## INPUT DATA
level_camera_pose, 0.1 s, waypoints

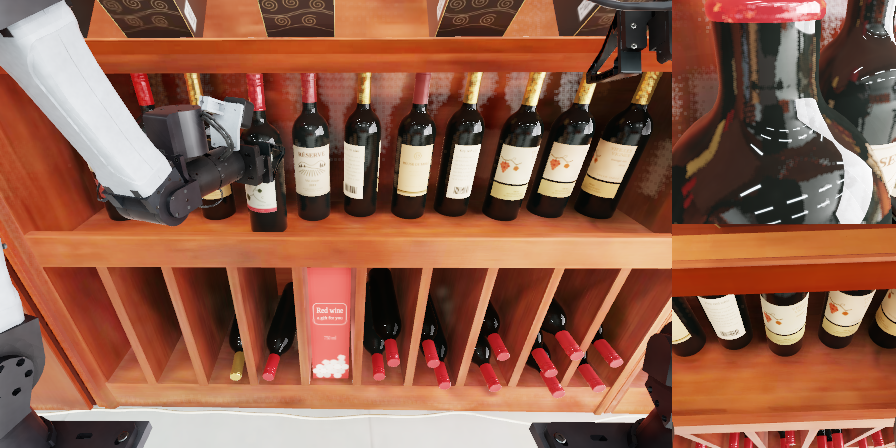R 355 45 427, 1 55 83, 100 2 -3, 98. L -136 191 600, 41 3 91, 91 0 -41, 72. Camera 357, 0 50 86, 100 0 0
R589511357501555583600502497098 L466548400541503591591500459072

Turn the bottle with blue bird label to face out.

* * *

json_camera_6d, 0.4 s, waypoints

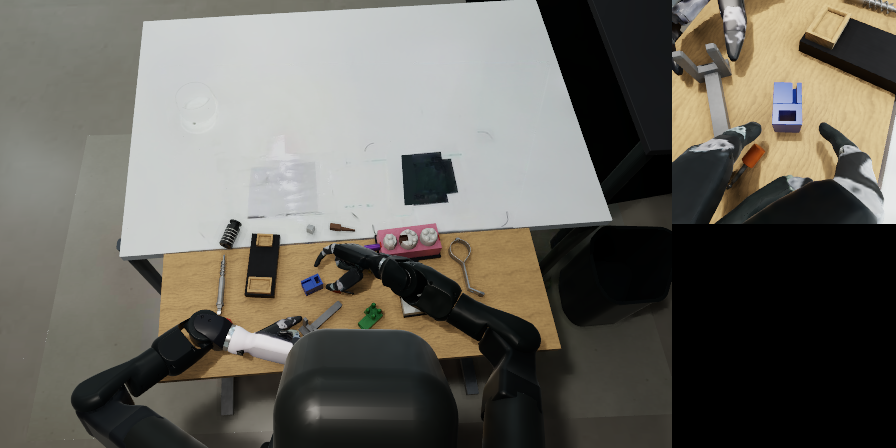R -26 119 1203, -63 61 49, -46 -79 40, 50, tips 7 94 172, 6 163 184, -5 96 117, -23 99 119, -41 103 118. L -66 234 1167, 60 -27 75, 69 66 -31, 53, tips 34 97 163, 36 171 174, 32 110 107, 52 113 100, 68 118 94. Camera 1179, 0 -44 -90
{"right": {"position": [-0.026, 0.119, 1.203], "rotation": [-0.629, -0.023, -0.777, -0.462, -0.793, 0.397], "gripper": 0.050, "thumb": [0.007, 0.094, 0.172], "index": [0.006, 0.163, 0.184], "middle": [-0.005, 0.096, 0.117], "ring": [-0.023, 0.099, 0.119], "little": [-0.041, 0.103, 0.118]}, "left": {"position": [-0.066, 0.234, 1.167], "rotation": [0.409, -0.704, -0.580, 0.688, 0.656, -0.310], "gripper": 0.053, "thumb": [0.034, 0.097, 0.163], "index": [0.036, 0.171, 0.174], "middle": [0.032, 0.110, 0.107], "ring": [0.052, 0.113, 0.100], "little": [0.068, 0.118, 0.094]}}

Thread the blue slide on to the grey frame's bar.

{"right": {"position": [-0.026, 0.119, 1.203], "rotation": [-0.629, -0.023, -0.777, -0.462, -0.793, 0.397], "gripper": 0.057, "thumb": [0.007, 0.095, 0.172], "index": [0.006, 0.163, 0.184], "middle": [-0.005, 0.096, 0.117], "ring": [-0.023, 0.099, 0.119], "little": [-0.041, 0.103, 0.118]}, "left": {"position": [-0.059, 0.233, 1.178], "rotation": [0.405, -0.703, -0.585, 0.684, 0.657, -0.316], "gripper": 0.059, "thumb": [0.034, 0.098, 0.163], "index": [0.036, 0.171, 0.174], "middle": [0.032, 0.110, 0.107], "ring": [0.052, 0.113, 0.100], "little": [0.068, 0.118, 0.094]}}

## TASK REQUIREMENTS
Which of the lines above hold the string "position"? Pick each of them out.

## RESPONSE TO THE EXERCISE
{"right": {"position": [-0.026, 0.119, 1.203], "rotation": [-0.629, -0.023, -0.777, -0.462, -0.793, 0.397], "gripper": 0.050, "thumb": [0.007, 0.094, 0.172], "index": [0.006, 0.163, 0.184], "middle": [-0.005, 0.096, 0.117], "ring": [-0.023, 0.099, 0.119], "little": [-0.041, 0.103, 0.118]}, "left": {"position": [-0.066, 0.234, 1.167], "rotation": [0.409, -0.704, -0.580, 0.688, 0.656, -0.310], "gripper": 0.053, "thumb": [0.034, 0.097, 0.163], "index": [0.036, 0.171, 0.174], "middle": [0.032, 0.110, 0.107], "ring": [0.052, 0.113, 0.100], "little": [0.068, 0.118, 0.094]}}
{"right": {"position": [-0.026, 0.119, 1.203], "rotation": [-0.629, -0.023, -0.777, -0.462, -0.793, 0.397], "gripper": 0.057, "thumb": [0.007, 0.095, 0.172], "index": [0.006, 0.163, 0.184], "middle": [-0.005, 0.096, 0.117], "ring": [-0.023, 0.099, 0.119], "little": [-0.041, 0.103, 0.118]}, "left": {"position": [-0.059, 0.233, 1.178], "rotation": [0.405, -0.703, -0.585, 0.684, 0.657, -0.316], "gripper": 0.059, "thumb": [0.034, 0.098, 0.163], "index": [0.036, 0.171, 0.174], "middle": [0.032, 0.110, 0.107], "ring": [0.052, 0.113, 0.100], "little": [0.068, 0.118, 0.094]}}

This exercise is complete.